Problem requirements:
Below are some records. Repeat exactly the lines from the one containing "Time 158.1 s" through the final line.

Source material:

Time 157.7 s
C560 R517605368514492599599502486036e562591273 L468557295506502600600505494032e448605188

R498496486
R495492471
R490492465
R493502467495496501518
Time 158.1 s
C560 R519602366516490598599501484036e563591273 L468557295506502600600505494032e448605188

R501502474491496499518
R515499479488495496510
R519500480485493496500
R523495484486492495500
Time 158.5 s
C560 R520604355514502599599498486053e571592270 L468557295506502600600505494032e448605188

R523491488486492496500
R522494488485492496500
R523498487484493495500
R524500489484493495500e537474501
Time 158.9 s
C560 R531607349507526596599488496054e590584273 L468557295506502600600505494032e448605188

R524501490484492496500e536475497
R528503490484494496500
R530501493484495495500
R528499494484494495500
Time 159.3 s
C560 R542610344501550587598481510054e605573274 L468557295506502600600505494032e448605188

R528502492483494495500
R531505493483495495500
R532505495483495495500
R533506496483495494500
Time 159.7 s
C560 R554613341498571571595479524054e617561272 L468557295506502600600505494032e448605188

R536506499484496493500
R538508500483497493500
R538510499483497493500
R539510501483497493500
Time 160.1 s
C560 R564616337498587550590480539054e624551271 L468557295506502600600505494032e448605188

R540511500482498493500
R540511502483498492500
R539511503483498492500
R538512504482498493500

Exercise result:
Time 158.1 s
C560 R519602366516490598599501484036e563591273 L468557295506502600600505494032e448605188

R501502474491496499518
R515499479488495496510
R519500480485493496500
R523495484486492495500
Time 158.5 s
C560 R520604355514502599599498486053e571592270 L468557295506502600600505494032e448605188

R523491488486492496500
R522494488485492496500
R523498487484493495500
R524500489484493495500e537474501
Time 158.9 s
C560 R531607349507526596599488496054e590584273 L468557295506502600600505494032e448605188

R524501490484492496500e536475497
R528503490484494496500
R530501493484495495500
R528499494484494495500
Time 159.3 s
C560 R542610344501550587598481510054e605573274 L468557295506502600600505494032e448605188

R528502492483494495500
R531505493483495495500
R532505495483495495500
R533506496483495494500
Time 159.7 s
C560 R554613341498571571595479524054e617561272 L468557295506502600600505494032e448605188

R536506499484496493500
R538508500483497493500
R538510499483497493500
R539510501483497493500
Time 160.1 s
C560 R564616337498587550590480539054e624551271 L468557295506502600600505494032e448605188

R540511500482498493500
R540511502483498492500
R539511503483498492500
R538512504482498493500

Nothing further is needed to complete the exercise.